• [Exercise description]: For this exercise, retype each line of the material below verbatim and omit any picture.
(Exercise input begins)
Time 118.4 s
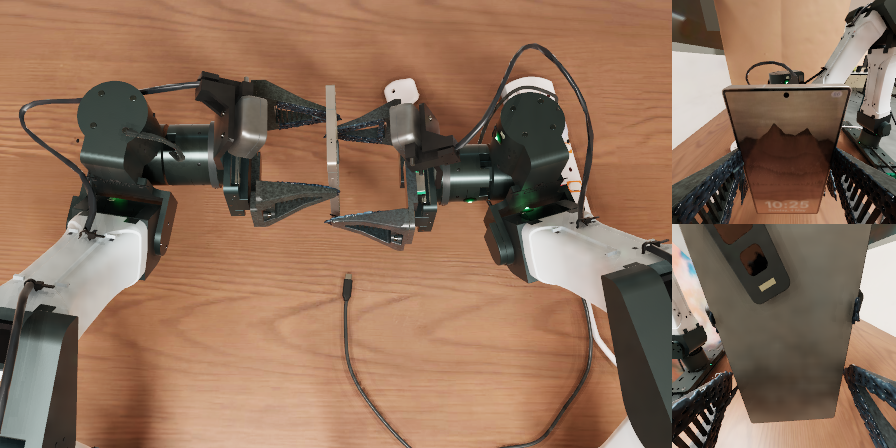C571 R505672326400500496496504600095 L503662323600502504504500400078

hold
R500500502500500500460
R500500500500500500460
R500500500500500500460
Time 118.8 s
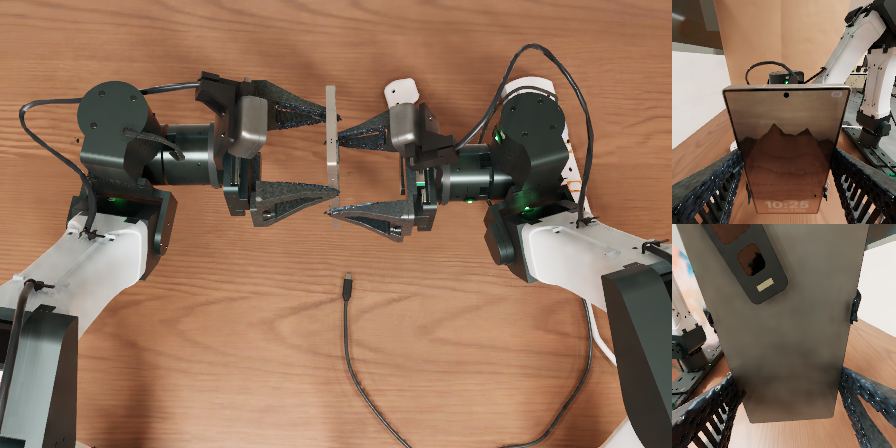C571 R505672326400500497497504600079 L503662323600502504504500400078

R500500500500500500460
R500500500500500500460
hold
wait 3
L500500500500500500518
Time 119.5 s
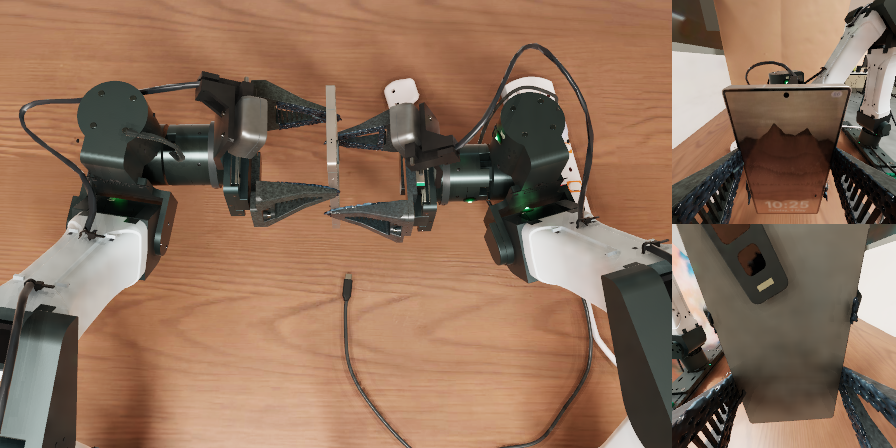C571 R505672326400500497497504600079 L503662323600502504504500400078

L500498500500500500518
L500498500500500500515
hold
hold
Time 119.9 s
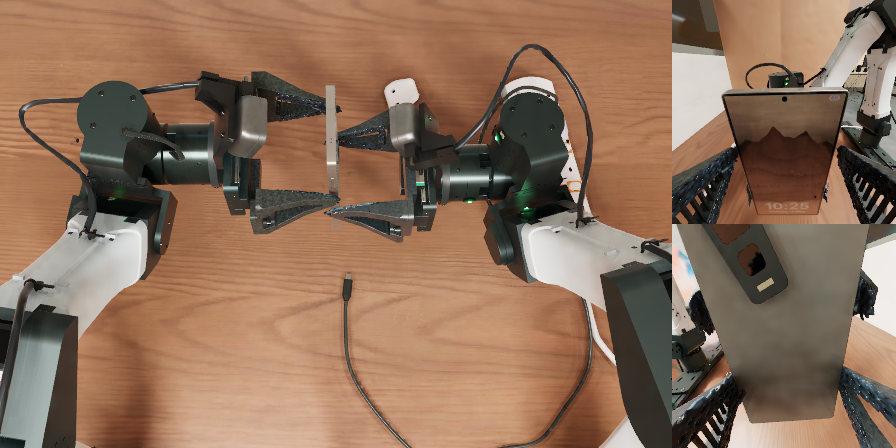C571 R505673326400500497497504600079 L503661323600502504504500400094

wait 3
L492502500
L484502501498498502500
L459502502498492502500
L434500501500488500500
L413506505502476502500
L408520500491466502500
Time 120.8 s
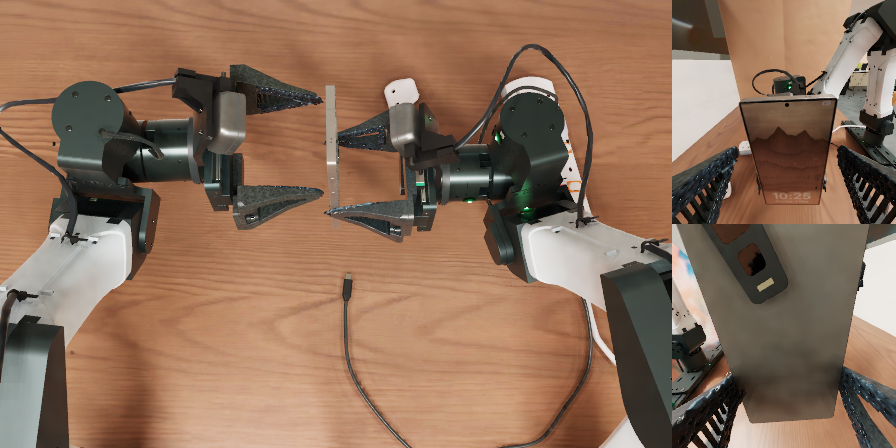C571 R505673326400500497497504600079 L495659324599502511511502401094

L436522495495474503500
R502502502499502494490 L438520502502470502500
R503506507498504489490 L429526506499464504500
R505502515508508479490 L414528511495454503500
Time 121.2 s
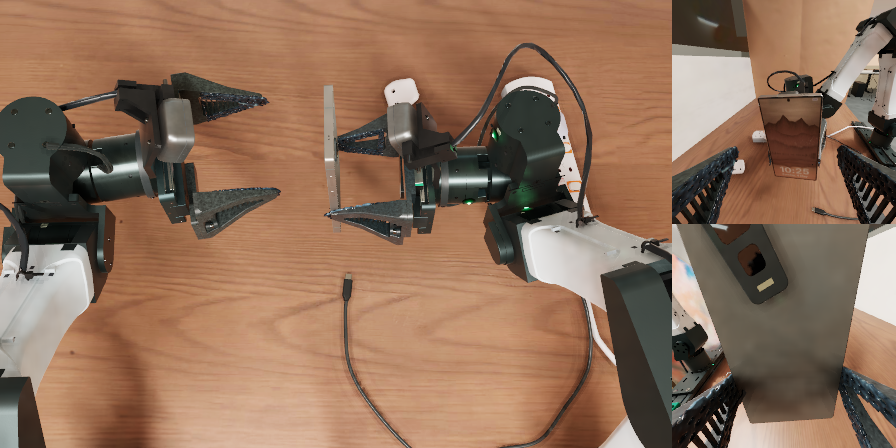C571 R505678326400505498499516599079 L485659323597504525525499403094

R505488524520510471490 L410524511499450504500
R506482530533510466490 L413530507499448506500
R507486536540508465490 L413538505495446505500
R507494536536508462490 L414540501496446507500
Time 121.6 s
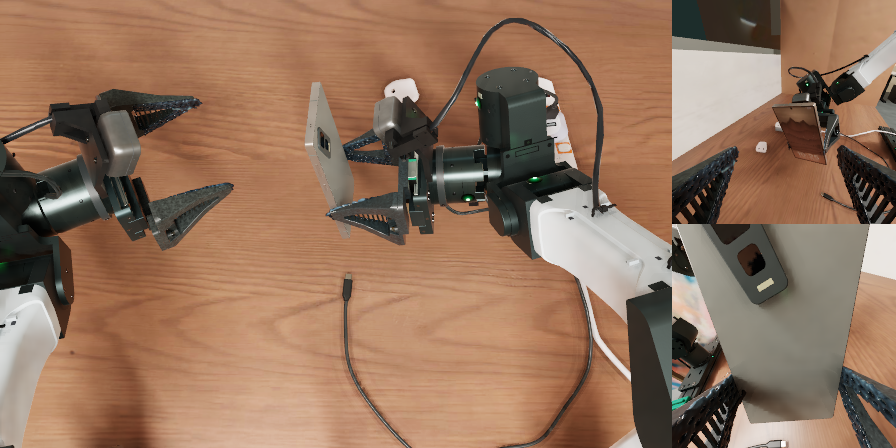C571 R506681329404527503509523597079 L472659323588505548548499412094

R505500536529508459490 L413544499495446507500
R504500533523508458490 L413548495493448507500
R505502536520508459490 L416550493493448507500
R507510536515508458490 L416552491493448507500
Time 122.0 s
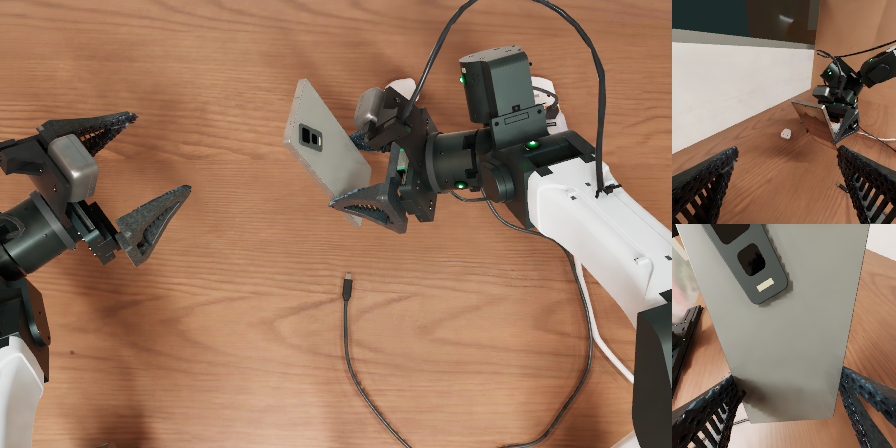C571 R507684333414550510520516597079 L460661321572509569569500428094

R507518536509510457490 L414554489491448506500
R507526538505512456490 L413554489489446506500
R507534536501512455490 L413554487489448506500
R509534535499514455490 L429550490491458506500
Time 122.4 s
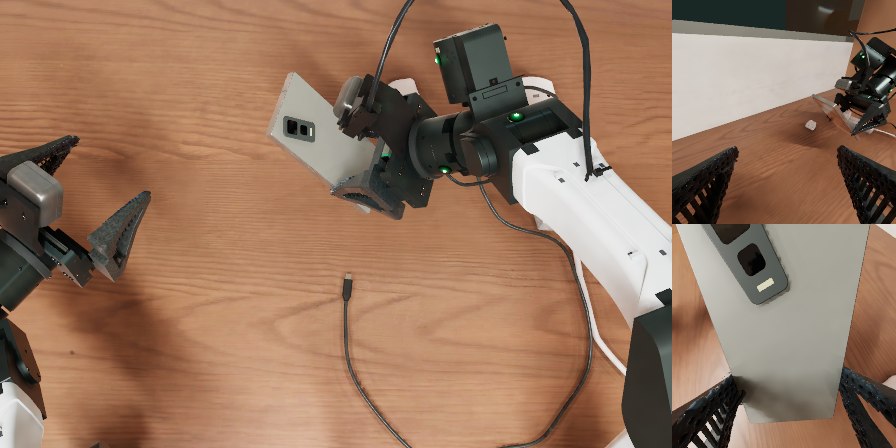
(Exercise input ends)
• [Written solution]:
Time 118.4 s
C571 R505672326400500496496504600095 L503662323600502504504500400078

hold
R500500502500500500460
R500500500500500500460
R500500500500500500460
Time 118.8 s
C571 R505672326400500497497504600079 L503662323600502504504500400078

R500500500500500500460
R500500500500500500460
hold
wait 3
L500500500500500500518
Time 119.5 s
C571 R505672326400500497497504600079 L503662323600502504504500400078

L500498500500500500518
L500498500500500500515
hold
hold
Time 119.9 s
C571 R505673326400500497497504600079 L503661323600502504504500400094

wait 3
L492502500
L484502501498498502500
L459502502498492502500
L434500501500488500500
L413506505502476502500
L408520500491466502500
Time 120.8 s
C571 R505673326400500497497504600079 L495659324599502511511502401094

L436522495495474503500
R502502502499502494490 L438520502502470502500
R503506507498504489490 L429526506499464504500
R505502515508508479490 L414528511495454503500
Time 121.2 s
C571 R505678326400505498499516599079 L485659323597504525525499403094

R505488524520510471490 L410524511499450504500
R506482530533510466490 L413530507499448506500
R507486536540508465490 L413538505495446505500
R507494536536508462490 L414540501496446507500
Time 121.6 s
C571 R506681329404527503509523597079 L472659323588505548548499412094

R505500536529508459490 L413544499495446507500
R504500533523508458490 L413548495493448507500
R505502536520508459490 L416550493493448507500
R507510536515508458490 L416552491493448507500
Time 122.0 s
C571 R507684333414550510520516597079 L460661321572509569569500428094

R507518536509510457490 L414554489491448506500
R507526538505512456490 L413554489489446506500
R507534536501512455490 L413554487489448506500
R509534535499514455490 L429550490491458506500
Time 122.4 s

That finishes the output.